À Rennes, trois corps d’une même famille retrouvés dans une maison

Cette image extraite d’une séquence vidéo de l’AFP prise et publiée le 23 novembre 2022 montre des policiers français devant la maison où trois corps d’une même famille ont été retrouvés morts à Saint-Jacques-de-La-Lande, près de Rennes. (Photo de Mathieu CHAMPEAU / AFP)
MATHIEU CHAMPEAU / AFP Cette image extraite d’une séquence vidéo de l’AFP prise et publiée le 23 novembre 2022 montre des policiers français devant la maison où trois corps d’une même famille ont été retrouvés morts à Saint-Jacques-de-La-Lande, près de Rennes. (Photo de Mathieu CHAMPEAU / AFP)

FAITS DIVERS - Trois personnes d’une même famille retrouvées sans vie dans un pavillon en Bretagne. Un couple et leur fille de 25 ans ont été découverts morts ce mercredi 23 novembre dans leur maison de Saint-Jacques-de-la-Lande, près de Rennes. D’après le parquet, il pourrait s’agir d’un double meurtre suivi d’un suicide.

« Sur place, les corps des trois personnes décédées étaient découverts par les pompiers. L’homme était retrouvé pendu, la femme allongée sur son lit et leur fille sur le sol de sa chambre », a indiqué à l’AFP Philippe Astruc, procureur de la République de Rennes, confirmant une information du journal Ouest-France.

Un important périmètre de sécurité mis en place

Il s’agit d’un père de famille, âgé de 50 ans et employé au département d’Ille-et-Vilaine en tant qu’agent de maintenance d’un collège, de sa femme, âgée de 62 ans, retraitée, et de leur fille de 25 ans.

Rapidement, les policiers se sont rendus sur place avec des techniciens en investigation criminelle ainsi qu’un médecin légiste, rapporte le quotidien Ouest France. Et un périmètre de sécurité a été mis en place dans la rue de la Table-Ronde, où se trouve le pavillon.

Mercredi en début de soirée, la rue située dans un quartier verdoyant et résidentiel de cette commune de 14 000 habitants, était toujours bouclée, selon un journaliste de l’AFP présent sur place. Une camionnette des enquêteurs était garée devant la maison, gardée par plusieurs policiers.

Un écrit retrouvé

Le quartier entier a été ébranlé par le drame. « C’étaient des gens très discrets », a témoigné un riverain interrogé par le journal Le Télégramme. « On a vu le père de famille hier (mardi, NDLR) vers 17 h 30. Il était très souriant ». Mercredi après-midi, les sapeurs-pompiers s’étaient rendus sur les lieux car l’employeur de la jeune femme s’inquiétait de son absence.

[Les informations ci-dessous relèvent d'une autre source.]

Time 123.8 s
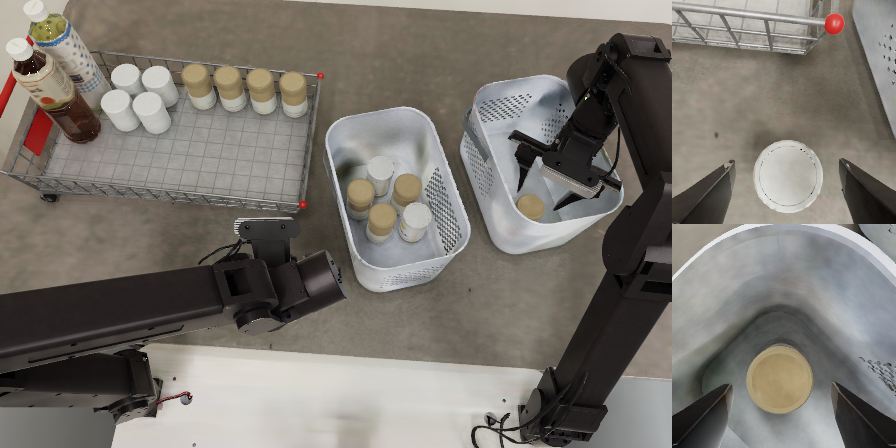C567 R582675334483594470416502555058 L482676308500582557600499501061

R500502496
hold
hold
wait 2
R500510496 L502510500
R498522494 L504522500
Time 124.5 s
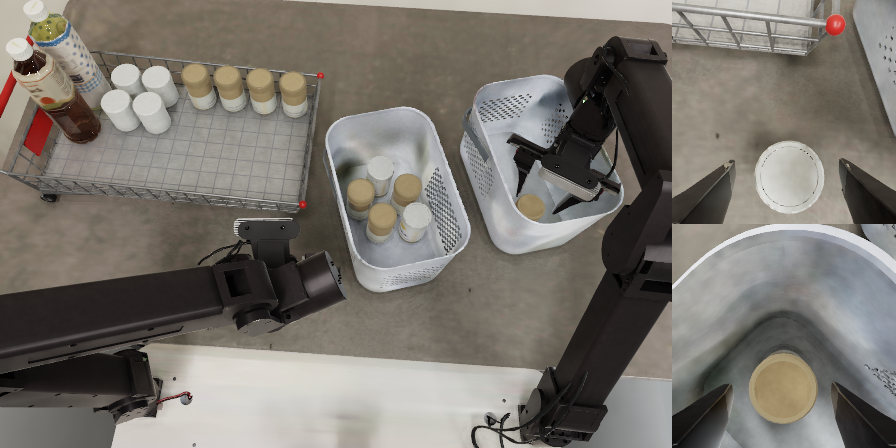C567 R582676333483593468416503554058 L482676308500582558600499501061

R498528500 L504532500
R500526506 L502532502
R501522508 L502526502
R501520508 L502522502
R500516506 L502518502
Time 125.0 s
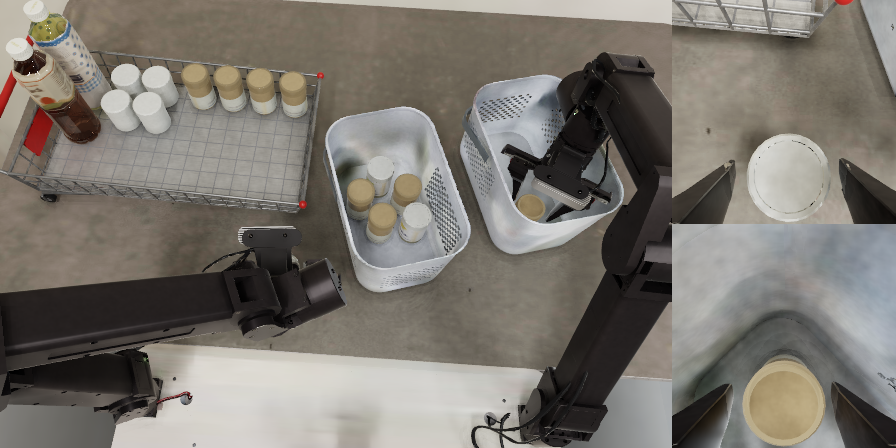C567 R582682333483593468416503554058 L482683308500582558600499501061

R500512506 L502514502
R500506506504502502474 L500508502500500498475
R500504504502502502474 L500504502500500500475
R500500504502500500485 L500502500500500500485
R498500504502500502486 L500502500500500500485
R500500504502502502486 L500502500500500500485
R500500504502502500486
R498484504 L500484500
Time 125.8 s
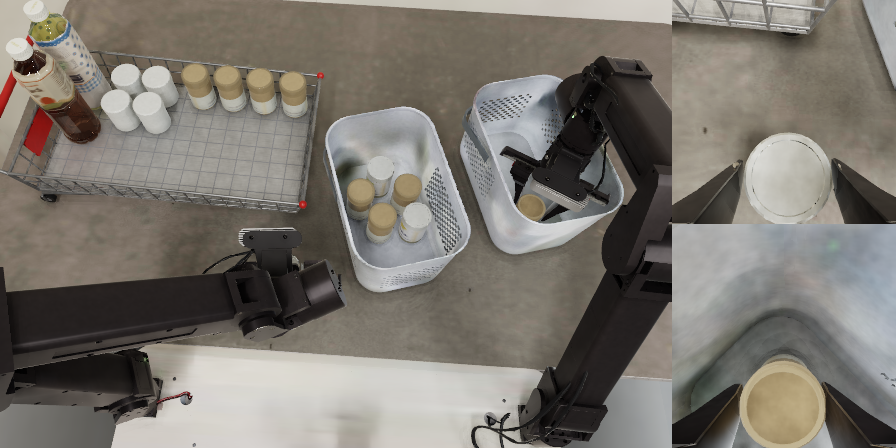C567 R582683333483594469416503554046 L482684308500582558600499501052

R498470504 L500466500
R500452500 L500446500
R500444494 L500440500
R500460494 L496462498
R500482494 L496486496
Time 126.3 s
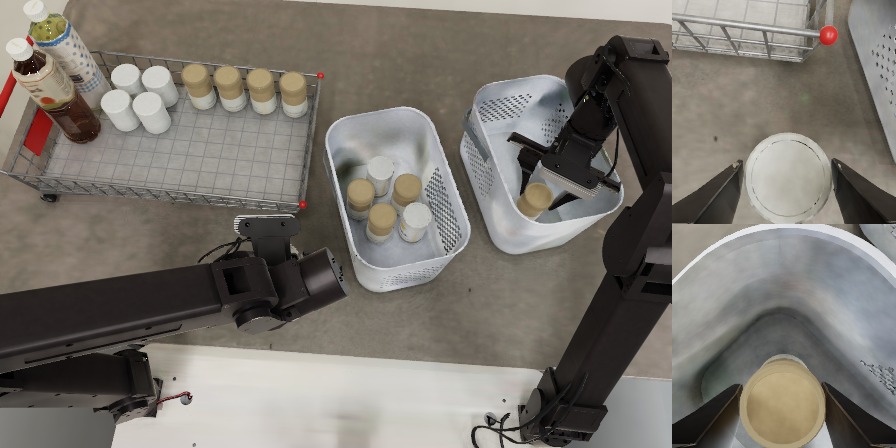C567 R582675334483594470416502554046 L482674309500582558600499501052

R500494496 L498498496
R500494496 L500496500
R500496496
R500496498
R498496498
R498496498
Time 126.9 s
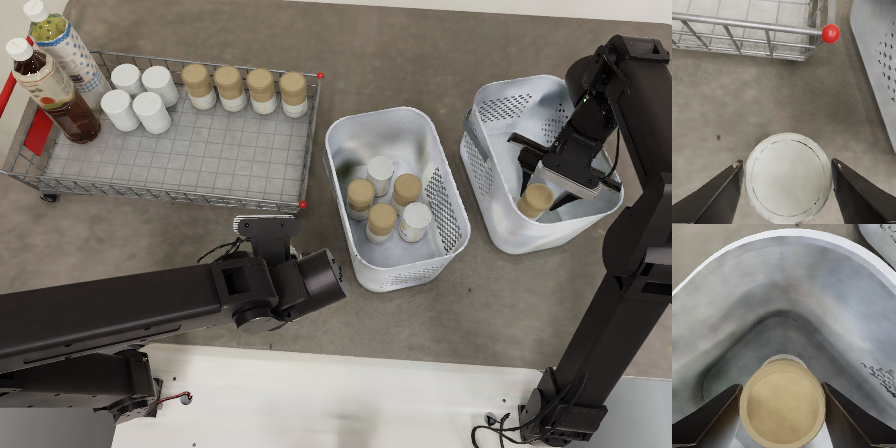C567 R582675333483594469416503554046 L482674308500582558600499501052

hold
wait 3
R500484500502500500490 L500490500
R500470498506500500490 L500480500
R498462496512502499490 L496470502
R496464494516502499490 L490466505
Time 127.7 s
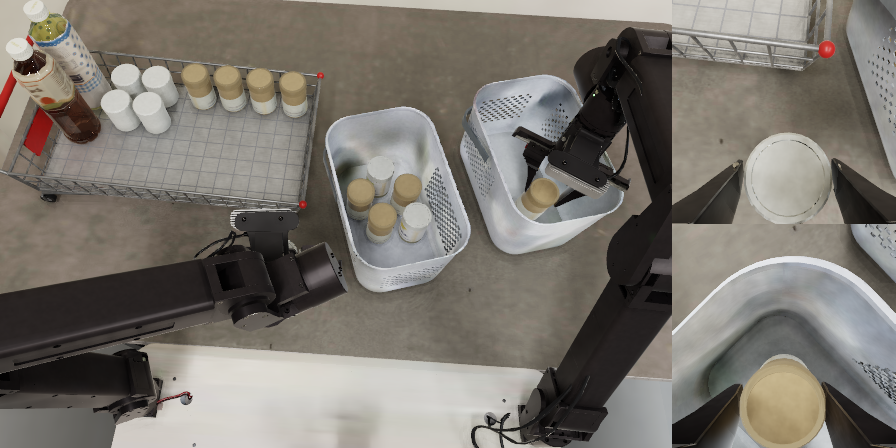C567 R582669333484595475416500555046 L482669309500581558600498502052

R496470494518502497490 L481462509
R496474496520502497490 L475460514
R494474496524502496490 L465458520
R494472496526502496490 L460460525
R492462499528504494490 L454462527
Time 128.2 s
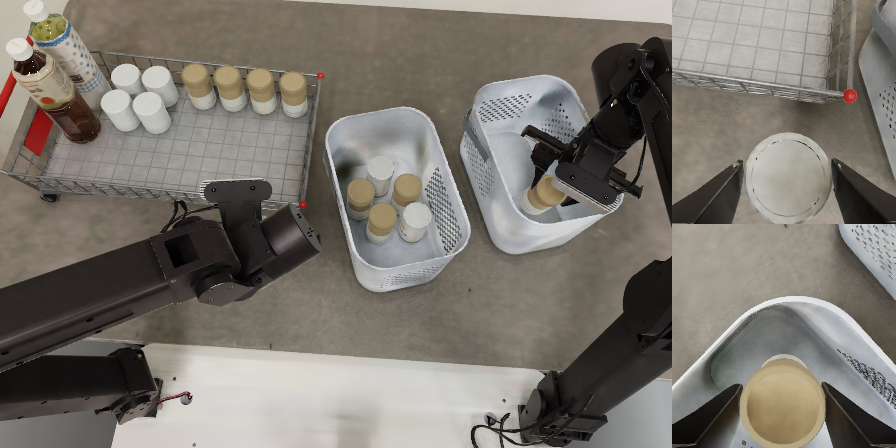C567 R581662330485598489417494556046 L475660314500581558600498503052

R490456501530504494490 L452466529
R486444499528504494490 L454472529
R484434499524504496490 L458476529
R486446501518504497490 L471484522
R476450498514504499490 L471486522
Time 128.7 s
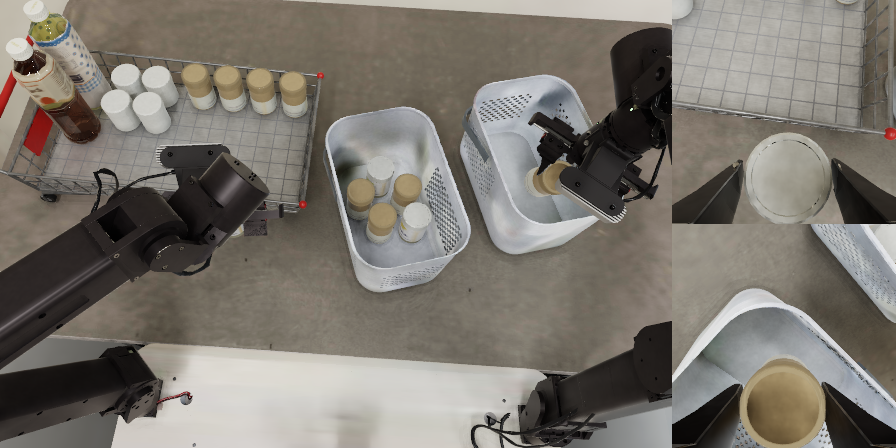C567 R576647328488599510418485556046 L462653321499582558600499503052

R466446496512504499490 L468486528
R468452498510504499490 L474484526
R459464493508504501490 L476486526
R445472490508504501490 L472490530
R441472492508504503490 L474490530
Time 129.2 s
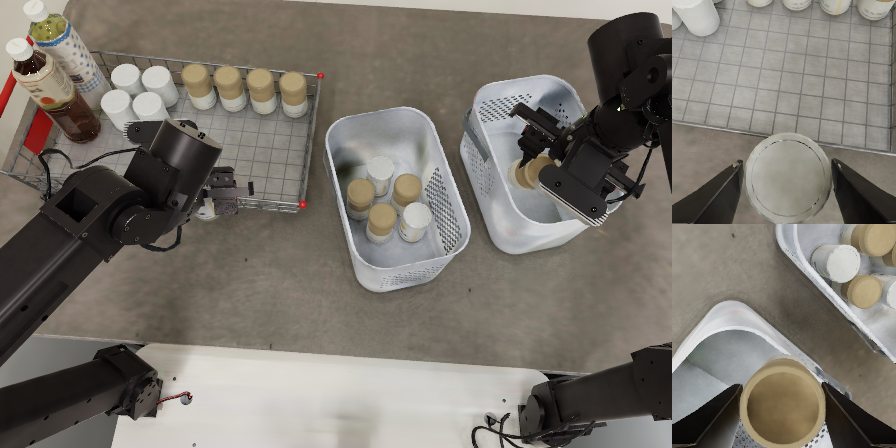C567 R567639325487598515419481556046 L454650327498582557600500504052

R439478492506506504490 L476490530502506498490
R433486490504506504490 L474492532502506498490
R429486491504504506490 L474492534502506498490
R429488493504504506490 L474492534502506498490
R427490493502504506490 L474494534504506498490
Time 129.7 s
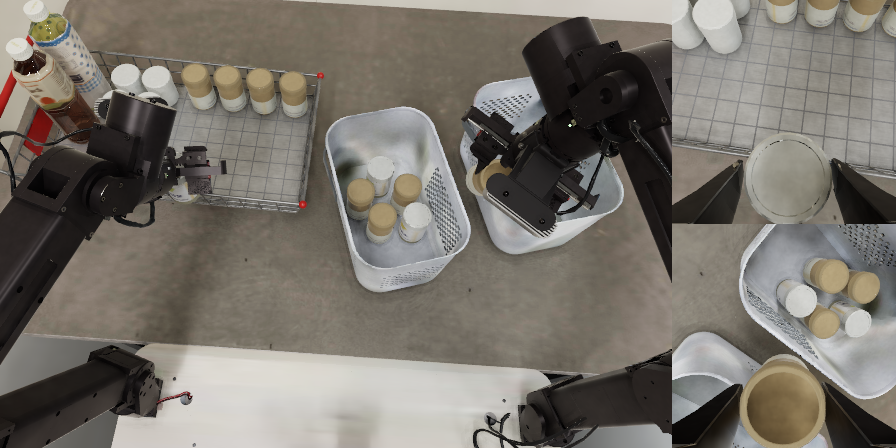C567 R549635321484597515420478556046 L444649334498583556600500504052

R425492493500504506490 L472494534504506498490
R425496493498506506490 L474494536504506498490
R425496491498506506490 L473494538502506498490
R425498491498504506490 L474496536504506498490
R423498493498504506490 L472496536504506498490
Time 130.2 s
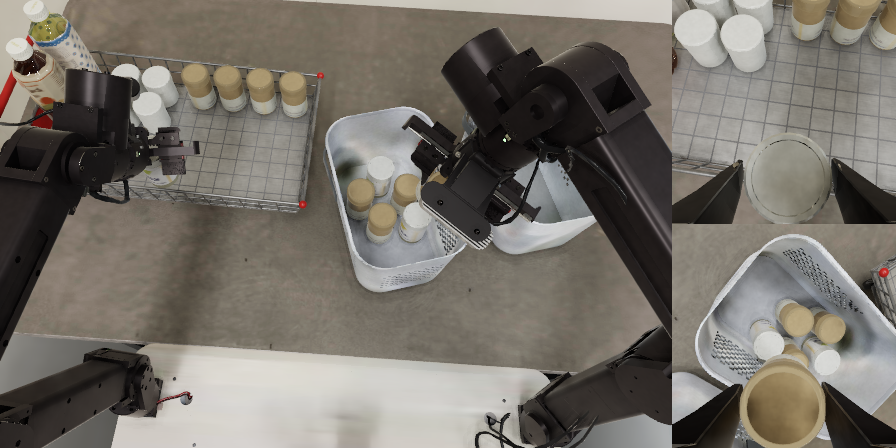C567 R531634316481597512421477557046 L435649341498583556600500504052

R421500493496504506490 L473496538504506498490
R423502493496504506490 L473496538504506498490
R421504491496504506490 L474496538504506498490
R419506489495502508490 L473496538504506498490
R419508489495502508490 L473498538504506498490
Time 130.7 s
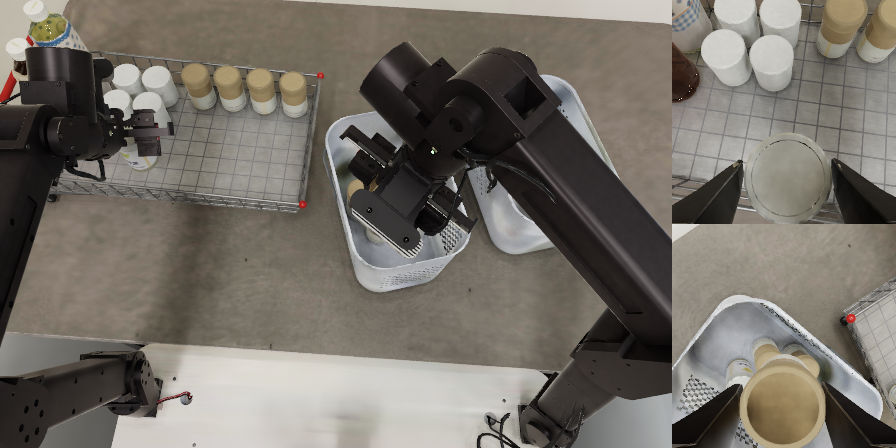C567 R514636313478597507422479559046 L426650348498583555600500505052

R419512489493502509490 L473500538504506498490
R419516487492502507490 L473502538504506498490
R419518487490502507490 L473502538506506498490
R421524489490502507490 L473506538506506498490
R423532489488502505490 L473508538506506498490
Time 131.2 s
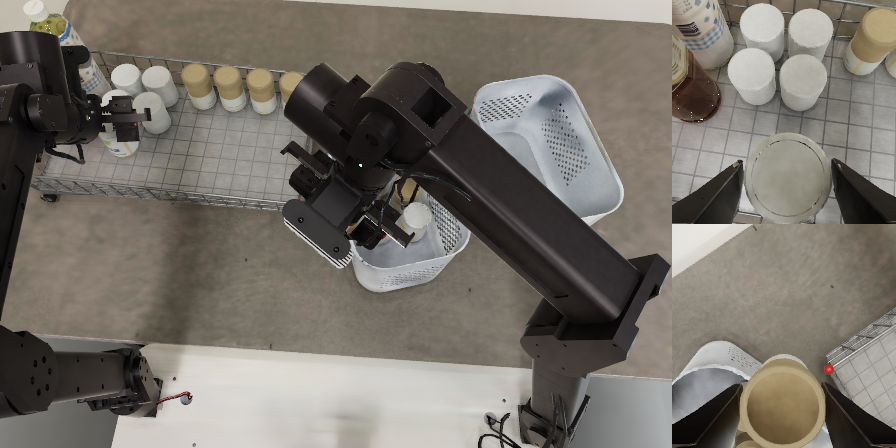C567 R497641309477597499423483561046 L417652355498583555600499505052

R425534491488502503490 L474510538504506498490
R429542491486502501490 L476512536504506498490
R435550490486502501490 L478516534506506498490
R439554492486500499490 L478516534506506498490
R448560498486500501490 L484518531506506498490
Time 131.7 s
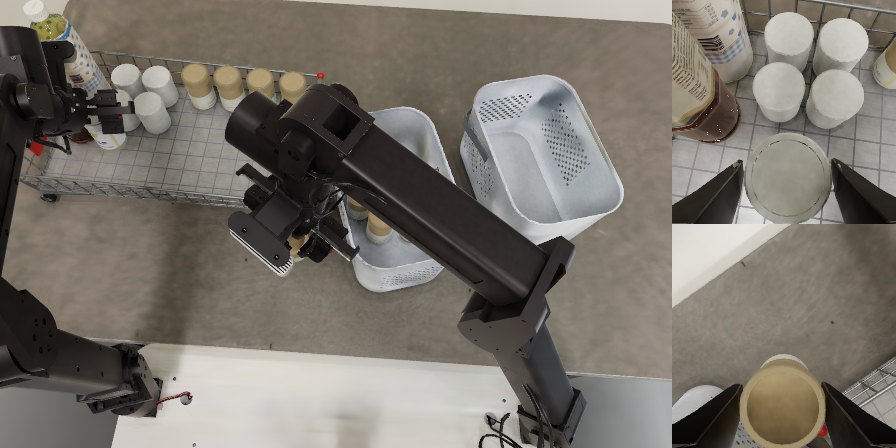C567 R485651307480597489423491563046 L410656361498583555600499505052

« Les premières constatations médico-légales révélaient l’existence de traumatismes sur le corps de la femme. Aucune trace de violence n’était en revanche visible sur le corps de sa fille », a indiqué le magistrat, précisant que des autopsies étaient ordonnées « afin de déterminer précisément les causes des décès ».

« Un écrit était retrouvé au domicile de la famille, apparemment signé de la main de l’homme, dans lequel il annonçait mettre fin à ses jours ainsi qu’à ceux de sa compagne et de sa fille. Il attribuait ses actes à un mal-être pouvant être en lien avec une maladie grave dont il serait atteint », a ajouté Philippe Astruc. Un examen de comparaison d’écriture doit être fait pour vérifier l’origine de cet écrit.

Une enquête ouverte

Une enquête de flagrance a été ouverte et confiée à la sûreté départementale d’Ille-et-Vilaine sous la qualification d’assassinats. Aucun élément relevé ne laisse à ce stade entrevoir une intervention extérieure.

La famille était inconnue de l’autorité judiciaire, tant sur le plan pénal que civil et notamment au niveau des affaires familiales. Aucune plainte ni main courante n’était recensée les concernant, d’après la même source.

Ce drame intervient quelques semaines après la découverte fin octobre à Carantec (Finistère), des cadavres d’un couple et de leurs deux filles de 8 et 11 ans. La femme et les deux filles avaient été asphyxiées par le père, qui s’est ensuite pendu, sur fond de séparation du couple.